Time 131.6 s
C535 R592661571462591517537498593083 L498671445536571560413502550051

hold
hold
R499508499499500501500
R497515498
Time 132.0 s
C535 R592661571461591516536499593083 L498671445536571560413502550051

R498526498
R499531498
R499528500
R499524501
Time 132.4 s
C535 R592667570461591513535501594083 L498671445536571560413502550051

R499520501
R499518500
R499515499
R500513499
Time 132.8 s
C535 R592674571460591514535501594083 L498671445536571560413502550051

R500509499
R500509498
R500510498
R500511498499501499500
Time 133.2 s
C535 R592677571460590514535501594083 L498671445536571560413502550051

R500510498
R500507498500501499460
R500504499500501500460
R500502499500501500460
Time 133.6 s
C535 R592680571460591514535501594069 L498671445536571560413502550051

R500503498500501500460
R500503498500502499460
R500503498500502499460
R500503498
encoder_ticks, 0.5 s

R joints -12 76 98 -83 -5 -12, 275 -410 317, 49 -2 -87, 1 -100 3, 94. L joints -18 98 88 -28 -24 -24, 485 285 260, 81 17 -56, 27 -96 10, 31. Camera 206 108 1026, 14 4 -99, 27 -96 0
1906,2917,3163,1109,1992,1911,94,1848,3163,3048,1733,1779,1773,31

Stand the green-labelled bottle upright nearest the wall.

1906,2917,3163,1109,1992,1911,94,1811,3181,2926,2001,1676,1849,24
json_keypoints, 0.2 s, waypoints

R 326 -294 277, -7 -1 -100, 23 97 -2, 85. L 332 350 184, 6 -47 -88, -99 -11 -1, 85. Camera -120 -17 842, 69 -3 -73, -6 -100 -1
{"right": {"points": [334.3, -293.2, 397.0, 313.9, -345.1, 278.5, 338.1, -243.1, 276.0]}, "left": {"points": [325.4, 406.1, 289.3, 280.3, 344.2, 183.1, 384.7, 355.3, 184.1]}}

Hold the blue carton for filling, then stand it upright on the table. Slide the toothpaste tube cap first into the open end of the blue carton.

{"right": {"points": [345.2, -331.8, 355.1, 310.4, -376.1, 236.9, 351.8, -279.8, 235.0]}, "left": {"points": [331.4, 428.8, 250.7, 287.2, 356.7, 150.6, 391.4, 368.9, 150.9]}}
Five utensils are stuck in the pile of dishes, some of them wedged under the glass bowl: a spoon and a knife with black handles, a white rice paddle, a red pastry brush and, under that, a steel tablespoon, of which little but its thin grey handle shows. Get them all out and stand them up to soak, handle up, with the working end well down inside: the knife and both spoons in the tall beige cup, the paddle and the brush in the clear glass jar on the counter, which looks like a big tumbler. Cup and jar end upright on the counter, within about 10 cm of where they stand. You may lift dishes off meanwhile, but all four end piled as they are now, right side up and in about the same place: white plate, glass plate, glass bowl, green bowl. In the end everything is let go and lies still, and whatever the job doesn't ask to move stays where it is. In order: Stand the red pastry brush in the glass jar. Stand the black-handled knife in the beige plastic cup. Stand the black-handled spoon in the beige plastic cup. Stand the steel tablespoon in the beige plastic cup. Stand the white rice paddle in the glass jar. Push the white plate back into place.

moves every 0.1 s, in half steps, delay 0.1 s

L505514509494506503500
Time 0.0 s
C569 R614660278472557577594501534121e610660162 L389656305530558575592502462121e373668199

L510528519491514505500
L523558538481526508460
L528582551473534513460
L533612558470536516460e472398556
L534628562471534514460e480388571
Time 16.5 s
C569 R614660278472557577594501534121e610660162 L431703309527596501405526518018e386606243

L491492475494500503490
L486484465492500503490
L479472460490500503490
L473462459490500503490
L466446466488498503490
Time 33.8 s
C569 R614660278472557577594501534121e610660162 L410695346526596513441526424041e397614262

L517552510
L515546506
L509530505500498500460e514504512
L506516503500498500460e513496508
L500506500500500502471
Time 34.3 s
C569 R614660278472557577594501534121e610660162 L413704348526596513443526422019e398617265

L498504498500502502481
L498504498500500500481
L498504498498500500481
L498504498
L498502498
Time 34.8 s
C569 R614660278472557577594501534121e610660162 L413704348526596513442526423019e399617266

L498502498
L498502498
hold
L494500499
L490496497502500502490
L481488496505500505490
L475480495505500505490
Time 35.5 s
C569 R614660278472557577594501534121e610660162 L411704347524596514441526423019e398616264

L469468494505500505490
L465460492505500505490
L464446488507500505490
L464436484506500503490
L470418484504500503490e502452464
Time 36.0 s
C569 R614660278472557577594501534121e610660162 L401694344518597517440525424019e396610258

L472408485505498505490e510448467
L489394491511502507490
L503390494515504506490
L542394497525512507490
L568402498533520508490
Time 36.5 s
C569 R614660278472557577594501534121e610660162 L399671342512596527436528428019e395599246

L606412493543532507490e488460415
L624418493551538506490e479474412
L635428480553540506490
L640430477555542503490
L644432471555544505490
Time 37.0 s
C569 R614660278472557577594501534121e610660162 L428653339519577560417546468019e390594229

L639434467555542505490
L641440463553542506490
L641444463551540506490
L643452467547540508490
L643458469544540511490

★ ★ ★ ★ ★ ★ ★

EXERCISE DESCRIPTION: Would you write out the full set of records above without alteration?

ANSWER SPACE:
Time 131.6 s
C535 R592661571462591517537498593083 L498671445536571560413502550051

hold
hold
R499508499499500501500
R497515498
Time 132.0 s
C535 R592661571461591516536499593083 L498671445536571560413502550051

R498526498
R499531498
R499528500
R499524501
Time 132.4 s
C535 R592667570461591513535501594083 L498671445536571560413502550051

R499520501
R499518500
R499515499
R500513499
Time 132.8 s
C535 R592674571460591514535501594083 L498671445536571560413502550051

R500509499
R500509498
R500510498
R500511498499501499500
Time 133.2 s
C535 R592677571460590514535501594083 L498671445536571560413502550051

R500510498
R500507498500501499460
R500504499500501500460
R500502499500501500460
Time 133.6 s
C535 R592680571460591514535501594069 L498671445536571560413502550051

R500503498500501500460
R500503498500502499460
R500503498500502499460
R500503498
encoder_ticks, 0.5 s

R joints -12 76 98 -83 -5 -12, 275 -410 317, 49 -2 -87, 1 -100 3, 94. L joints -18 98 88 -28 -24 -24, 485 285 260, 81 17 -56, 27 -96 10, 31. Camera 206 108 1026, 14 4 -99, 27 -96 0
1906,2917,3163,1109,1992,1911,94,1848,3163,3048,1733,1779,1773,31

Stand the green-labelled bottle upright nearest the wall.

1906,2917,3163,1109,1992,1911,94,1811,3181,2926,2001,1676,1849,24
json_keypoints, 0.2 s, waypoints

R 326 -294 277, -7 -1 -100, 23 97 -2, 85. L 332 350 184, 6 -47 -88, -99 -11 -1, 85. Camera -120 -17 842, 69 -3 -73, -6 -100 -1
{"right": {"points": [334.3, -293.2, 397.0, 313.9, -345.1, 278.5, 338.1, -243.1, 276.0]}, "left": {"points": [325.4, 406.1, 289.3, 280.3, 344.2, 183.1, 384.7, 355.3, 184.1]}}

Hold the blue carton for filling, then stand it upright on the table. Slide the toothpaste tube cap first into the open end of the blue carton.

{"right": {"points": [345.2, -331.8, 355.1, 310.4, -376.1, 236.9, 351.8, -279.8, 235.0]}, "left": {"points": [331.4, 428.8, 250.7, 287.2, 356.7, 150.6, 391.4, 368.9, 150.9]}}
Five utensils are stuck in the pile of dishes, some of them wedged under the glass bowl: a spoon and a knife with black handles, a white rice paddle, a red pastry brush and, under that, a steel tablespoon, of which little but its thin grey handle shows. Get them all out and stand them up to soak, handle up, with the working end well down inside: the knife and both spoons in the tall beige cup, the paddle and the brush in the clear glass jar on the counter, which looks like a big tumbler. Cup and jar end upright on the counter, within about 10 cm of where they stand. You may lift dishes off meanwhile, but all four end piled as they are now, right side up and in about the same place: white plate, glass plate, glass bowl, green bowl. In the end everything is let go and lies still, and whatever the job doesn't ask to move stays where it is. In order: Stand the red pastry brush in the glass jar. Stand the black-handled knife in the beige plastic cup. Stand the black-handled spoon in the beige plastic cup. Stand the steel tablespoon in the beige plastic cup. Stand the white rice paddle in the glass jar. Push the white plate back into place.

moves every 0.1 s, in half steps, delay 0.1 s

L505514509494506503500
Time 0.0 s
C569 R614660278472557577594501534121e610660162 L389656305530558575592502462121e373668199

L510528519491514505500
L523558538481526508460
L528582551473534513460
L533612558470536516460e472398556
L534628562471534514460e480388571
Time 16.5 s
C569 R614660278472557577594501534121e610660162 L431703309527596501405526518018e386606243

L491492475494500503490
L486484465492500503490
L479472460490500503490
L473462459490500503490
L466446466488498503490
Time 33.8 s
C569 R614660278472557577594501534121e610660162 L410695346526596513441526424041e397614262

L517552510
L515546506
L509530505500498500460e514504512
L506516503500498500460e513496508
L500506500500500502471
Time 34.3 s
C569 R614660278472557577594501534121e610660162 L413704348526596513443526422019e398617265

L498504498500502502481
L498504498500500500481
L498504498498500500481
L498504498
L498502498
Time 34.8 s
C569 R614660278472557577594501534121e610660162 L413704348526596513442526423019e399617266

L498502498
L498502498
hold
L494500499
L490496497502500502490
L481488496505500505490
L475480495505500505490
Time 35.5 s
C569 R614660278472557577594501534121e610660162 L411704347524596514441526423019e398616264

L469468494505500505490
L465460492505500505490
L464446488507500505490
L464436484506500503490
L470418484504500503490e502452464
Time 36.0 s
C569 R614660278472557577594501534121e610660162 L401694344518597517440525424019e396610258

L472408485505498505490e510448467
L489394491511502507490
L503390494515504506490
L542394497525512507490
L568402498533520508490
Time 36.5 s
C569 R614660278472557577594501534121e610660162 L399671342512596527436528428019e395599246

L606412493543532507490e488460415
L624418493551538506490e479474412
L635428480553540506490
L640430477555542503490
L644432471555544505490
Time 37.0 s
C569 R614660278472557577594501534121e610660162 L428653339519577560417546468019e390594229

L639434467555542505490
L641440463553542506490
L641444463551540506490
L643452467547540508490
L643458469544540511490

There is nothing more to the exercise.